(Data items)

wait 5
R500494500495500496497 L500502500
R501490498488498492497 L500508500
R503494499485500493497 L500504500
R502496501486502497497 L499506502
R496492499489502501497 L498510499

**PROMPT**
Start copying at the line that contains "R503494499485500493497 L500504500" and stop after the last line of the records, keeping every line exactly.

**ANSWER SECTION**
R503494499485500493497 L500504500
R502496501486502497497 L499506502
R496492499489502501497 L498510499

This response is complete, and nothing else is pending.